Can I make you a cup of tea?
18 September 2025 | Sheila Brill
When you make a home visit, your head is in the practicalities. You know what needs to be done. But sometimes, the reality is that you can’t complete the work; the situation in front of you is incompatible with your practical objective.
“Can I make you a cup of tea?” It’s such an inviting thing to say. An offer of comfort in a troubled world.
When you arrive at this 10th floor flat of that notorious housing estate, you’re expecting to teach the young mum of the three-month-old baby how to change his NG tube. He’s had the tube for four weeks and, having observed how the teenager has responded to the situation, you’ve felt it was too soon to expect her to carry out this delicate procedure. The consequence has been several visits to change the little boy’s tube yourself. Now, with your workload increasing, you are hoping that this might be the right time to teach the mother how to insert and test the tube.

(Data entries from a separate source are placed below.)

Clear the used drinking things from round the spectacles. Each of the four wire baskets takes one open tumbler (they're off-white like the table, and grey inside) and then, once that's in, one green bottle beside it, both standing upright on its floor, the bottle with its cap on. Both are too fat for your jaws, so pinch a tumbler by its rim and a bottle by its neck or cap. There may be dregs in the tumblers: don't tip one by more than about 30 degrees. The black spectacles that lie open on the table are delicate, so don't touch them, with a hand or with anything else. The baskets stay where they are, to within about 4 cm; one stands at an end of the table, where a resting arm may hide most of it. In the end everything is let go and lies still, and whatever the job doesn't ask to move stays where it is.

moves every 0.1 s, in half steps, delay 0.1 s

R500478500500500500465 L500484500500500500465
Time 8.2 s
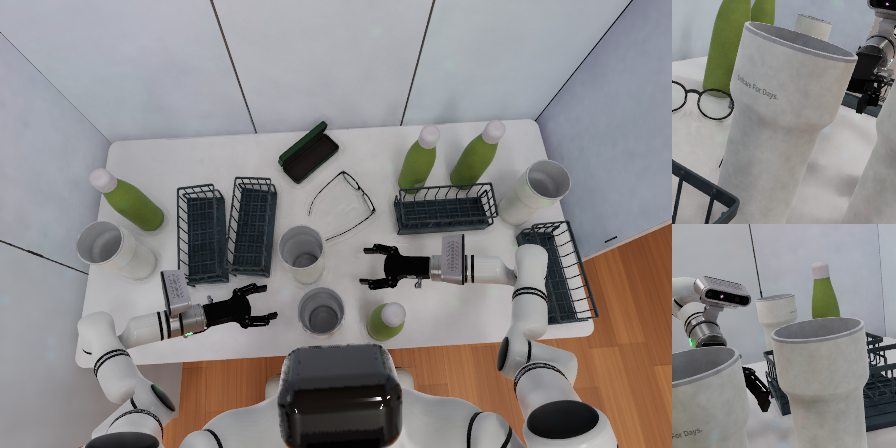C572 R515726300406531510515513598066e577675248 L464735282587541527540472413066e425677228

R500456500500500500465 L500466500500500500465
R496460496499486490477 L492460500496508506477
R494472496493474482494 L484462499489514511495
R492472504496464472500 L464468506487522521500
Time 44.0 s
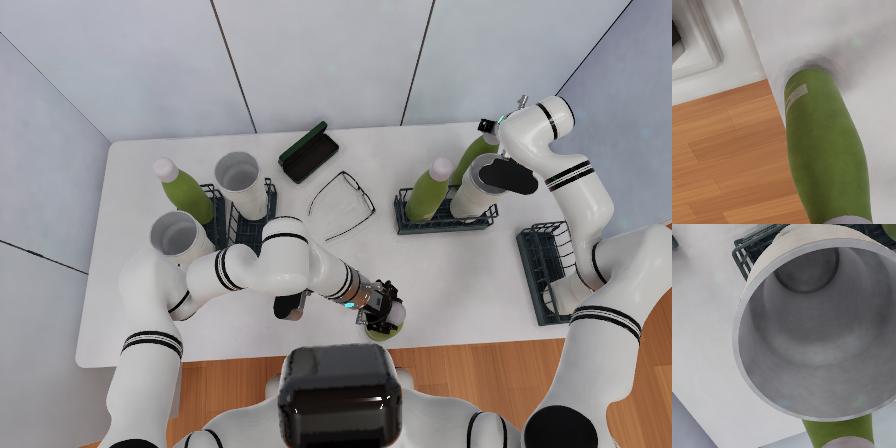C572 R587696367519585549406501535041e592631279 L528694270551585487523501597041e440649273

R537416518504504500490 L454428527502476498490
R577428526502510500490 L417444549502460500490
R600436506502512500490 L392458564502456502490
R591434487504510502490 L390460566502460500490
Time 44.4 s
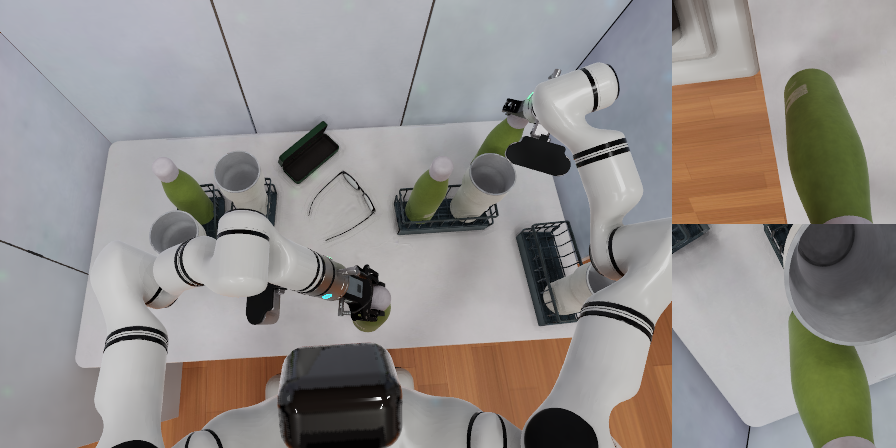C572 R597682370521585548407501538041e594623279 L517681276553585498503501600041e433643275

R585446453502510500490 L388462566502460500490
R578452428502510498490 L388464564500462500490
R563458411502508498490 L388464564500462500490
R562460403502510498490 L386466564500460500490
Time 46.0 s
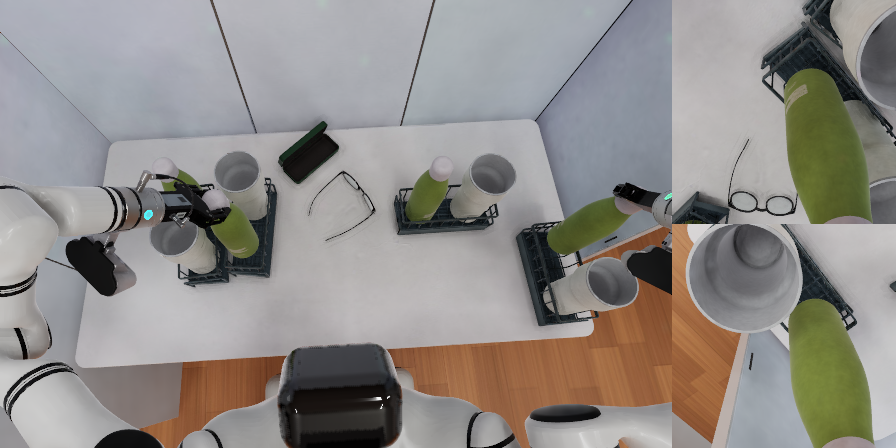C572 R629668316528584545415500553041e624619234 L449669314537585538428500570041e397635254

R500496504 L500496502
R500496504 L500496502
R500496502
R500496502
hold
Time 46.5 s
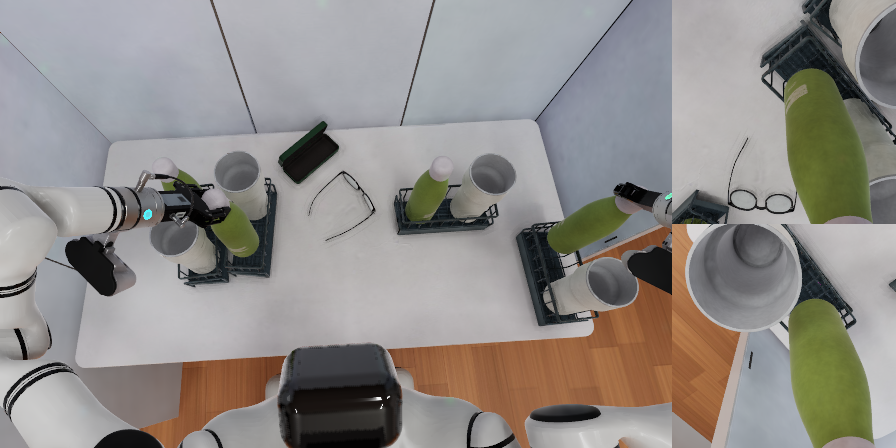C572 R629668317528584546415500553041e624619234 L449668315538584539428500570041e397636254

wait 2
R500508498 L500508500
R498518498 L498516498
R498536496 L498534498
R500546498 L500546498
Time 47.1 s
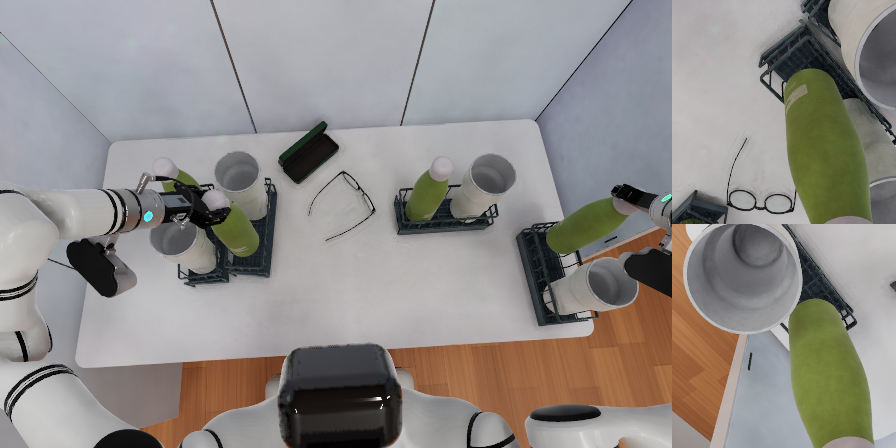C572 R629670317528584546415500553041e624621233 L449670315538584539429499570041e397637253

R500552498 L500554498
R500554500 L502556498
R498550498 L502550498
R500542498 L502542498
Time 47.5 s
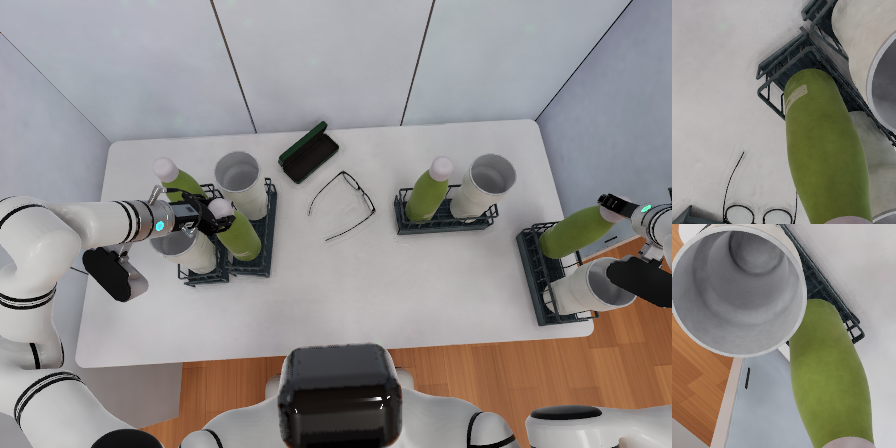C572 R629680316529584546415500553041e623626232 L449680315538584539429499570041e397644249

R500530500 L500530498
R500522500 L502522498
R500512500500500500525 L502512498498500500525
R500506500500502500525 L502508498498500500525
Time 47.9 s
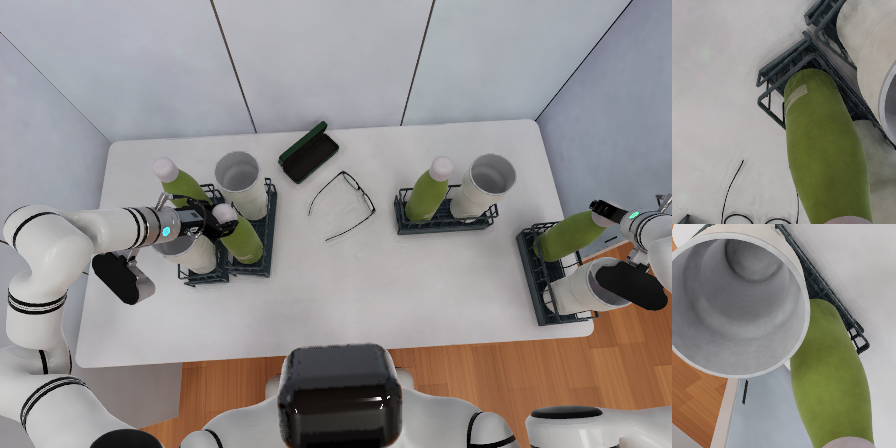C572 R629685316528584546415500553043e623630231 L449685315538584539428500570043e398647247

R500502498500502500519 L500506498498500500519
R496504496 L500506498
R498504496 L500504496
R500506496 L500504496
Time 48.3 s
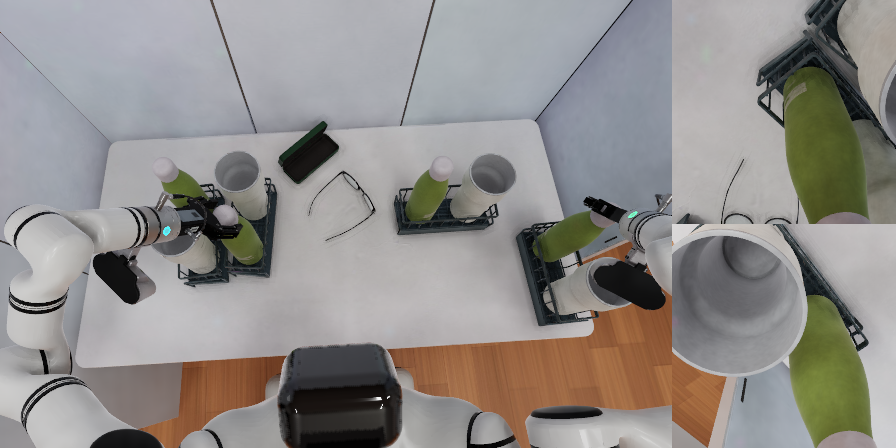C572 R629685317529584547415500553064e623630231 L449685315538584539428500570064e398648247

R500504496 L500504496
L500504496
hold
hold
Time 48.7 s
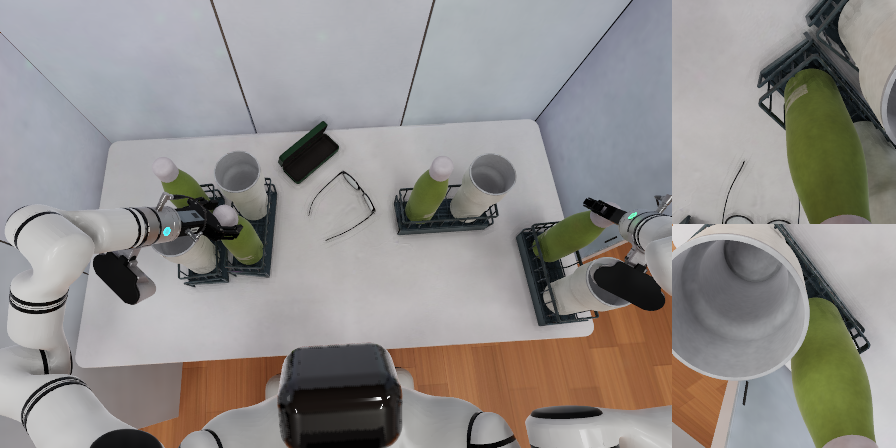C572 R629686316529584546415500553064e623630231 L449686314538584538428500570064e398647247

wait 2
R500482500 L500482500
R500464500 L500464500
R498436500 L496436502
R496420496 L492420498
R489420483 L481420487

But it’s clear that this simply isn’t going to happen. There are things you needed to see here to convince you that the mother is ready and that the house is suitable. So far, the chaos that greets you when she opens the door tells you that nothing has changed. Instead you offer to make her a cup of tea, and when you go into the kitchen to fill the kettle, you can see that the levels of hygiene here are simply not appropriate for what is required to safely change an NG tube.
You stare out of the kitchen window, considering your options. You don’t want a wasted visit; this needs to be an opportunity to move this young mum forward both psychologically and practically.
******
I’m standing in my recently cleaned kitchen staring out the window as the kettle is boiling. At the ripe old age of thirty-six, I’ve been a mother for just six weeks. I’ve already had two different careers and plenty of life experiences. Now, following a traumatic birth due to medical negligence, my daughter Josephine has suffered catastrophic brain injury. Right now, in my living room, are the physiotherapist and occupational therapist working to reduce her spasticity and find a comfortable position for her.
If I stay in the kitchen for a while, maybe they won’t notice how long I’ve been gone. I kind of talked them into a cup of tea just so I could escape to somewhere else, anywhere really, knowing that my daughter would be completely safe in their hands, that I wouldn’t have to hold her and suffer her pushing so hard against me as I tried to cuddle her. Knowing all the while, as I stand here, that I haven’t done enough physio with her since the last visit and I can only hope that they don’t notice.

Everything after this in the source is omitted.